SK chairman says AI will redefine future talent
May 29 (Asia Today) -- SK Group Chairman Chey Tae-won said generalist talent will become more important in the artificial intelligence era as workers need to develop abilities that remain uniquely human.
Chey, who also serves as chairman of the Korea Chamber of Commerce and Industry, said South Korea should accelerate the expansion of AI infrastructure based on speed, scale and safety.
SK Group said Friday that Chey appeared Thursday on KBS1's "Documentary Insight - Talent War 2: Chey Tae-won's Answer," where he discussed what people should learn and what abilities they should develop as AI advances faster than humans.
"I wanted to share the perspective I have gained by speaking directly with many people in the AI industry and working with them in business," Chey said.
Chey said the world is now moving through the era of "reasoning AI," in which AI responds to human questions, and will enter the era of "agentic AI," in which AI can make decisions and act on its own.

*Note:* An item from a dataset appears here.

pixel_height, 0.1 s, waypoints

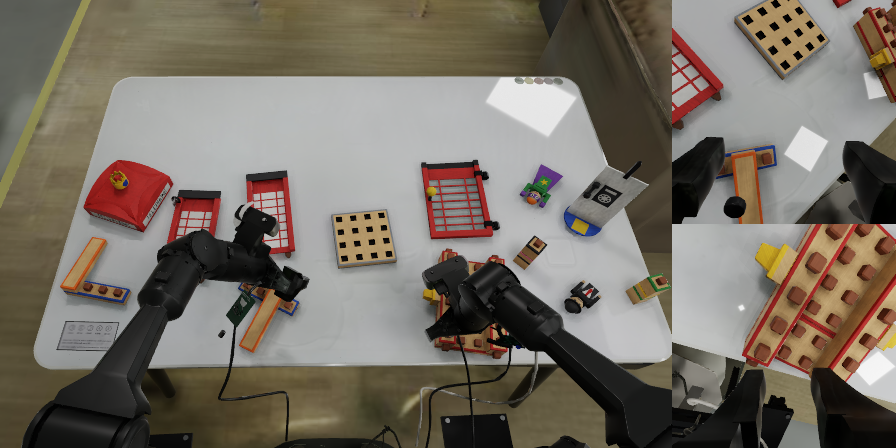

"In this period, the gap in ability between people who actively use AI and those who do not could become much wider than it is now," Chey said. "The same polarization could deepen among individuals, companies and countries depending on how quickly and effectively they use AI."
Over the longer term, however, Chey said the rise of artificial general intelligence could narrow gaps in knowledge and productivity among people.
He said that if two people now have ability levels of 10 and 100, their gap is 10 times. But in an AGI era, if everyone receives a baseline AI-powered ability of 1,000, those levels could become 1,010 and 1,100, sharply reducing the relative gap.
"In the future, what matters more than what job a person has will be how that person can use and connect humans and AI together," Chey said.
He said generalists who can move across different fields and design new systems and societies where humans and AI coexist will become more important than specialists who deeply understand only one field.
Chey also said AI could perform a large share of work tasks, making it possible for people to take on multiple roles and jobs at the same time. He said the conventional "9 to 6" work structure and fixed ideas about occupations could gradually change.
Chey presented four core "muscles" that individuals should build in the AI era: a thinking muscle to ask fundamental questions, an adaptation muscle to respond to rapid change, an empathy muscle that reflects uniquely human compassion and "body skills" that create value through physical activity such as music, art and sports.
"The ability to quickly acquire knowledge and do well on tests will be replaced in large part by AI," Chey said. "It is important to build the areas that only humans can do."
Chey also presented a national strategy, saying South Korea needs "3S" -- speed, scale and safety -- to become a competitive "AI nation."
He said South Korea should speed up technological development, expand large-scale AI infrastructure and investment and build an institutional foundation that allows citizens to use AI safely.
"AI talent does not simply mean engineering talent," Chey said. "Education and social systems must also change quickly so future generations can naturally use AI and coexist with it."